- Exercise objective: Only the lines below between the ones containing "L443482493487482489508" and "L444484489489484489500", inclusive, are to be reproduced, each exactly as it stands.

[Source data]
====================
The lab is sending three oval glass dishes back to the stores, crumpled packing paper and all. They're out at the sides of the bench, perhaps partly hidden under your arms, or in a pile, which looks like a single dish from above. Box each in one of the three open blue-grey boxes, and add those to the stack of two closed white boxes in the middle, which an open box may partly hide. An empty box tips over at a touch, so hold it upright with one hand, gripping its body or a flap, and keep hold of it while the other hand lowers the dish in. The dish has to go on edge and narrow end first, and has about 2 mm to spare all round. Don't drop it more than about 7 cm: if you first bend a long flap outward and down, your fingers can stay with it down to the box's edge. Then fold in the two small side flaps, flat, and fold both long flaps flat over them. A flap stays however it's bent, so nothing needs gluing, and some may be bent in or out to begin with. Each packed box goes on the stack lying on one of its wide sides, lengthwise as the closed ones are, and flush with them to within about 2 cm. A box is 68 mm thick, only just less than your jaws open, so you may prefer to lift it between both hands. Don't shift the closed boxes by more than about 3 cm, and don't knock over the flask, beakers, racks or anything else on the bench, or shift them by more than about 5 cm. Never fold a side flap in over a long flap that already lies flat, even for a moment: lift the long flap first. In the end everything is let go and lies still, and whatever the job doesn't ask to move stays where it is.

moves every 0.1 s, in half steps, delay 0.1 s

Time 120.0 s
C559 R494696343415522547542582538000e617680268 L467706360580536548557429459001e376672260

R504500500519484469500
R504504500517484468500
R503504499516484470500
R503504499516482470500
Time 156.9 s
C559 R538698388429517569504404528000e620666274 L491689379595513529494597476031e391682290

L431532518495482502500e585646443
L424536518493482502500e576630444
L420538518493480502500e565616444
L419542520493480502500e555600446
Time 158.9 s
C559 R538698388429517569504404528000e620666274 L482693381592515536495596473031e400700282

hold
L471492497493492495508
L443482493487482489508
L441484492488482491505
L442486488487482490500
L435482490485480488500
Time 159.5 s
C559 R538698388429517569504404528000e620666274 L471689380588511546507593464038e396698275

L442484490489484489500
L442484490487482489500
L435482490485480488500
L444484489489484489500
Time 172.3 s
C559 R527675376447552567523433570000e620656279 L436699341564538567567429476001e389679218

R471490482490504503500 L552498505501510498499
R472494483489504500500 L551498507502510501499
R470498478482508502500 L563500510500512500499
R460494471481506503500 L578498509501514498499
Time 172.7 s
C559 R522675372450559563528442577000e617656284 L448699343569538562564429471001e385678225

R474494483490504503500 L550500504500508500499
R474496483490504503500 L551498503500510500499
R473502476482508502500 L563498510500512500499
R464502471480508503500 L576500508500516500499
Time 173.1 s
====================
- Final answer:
L443482493487482489508
L441484492488482491505
L442486488487482490500
L435482490485480488500
Time 159.5 s
C559 R538698388429517569504404528000e620666274 L471689380588511546507593464038e396698275

L442484490489484489500
L442484490487482489500
L435482490485480488500
L444484489489484489500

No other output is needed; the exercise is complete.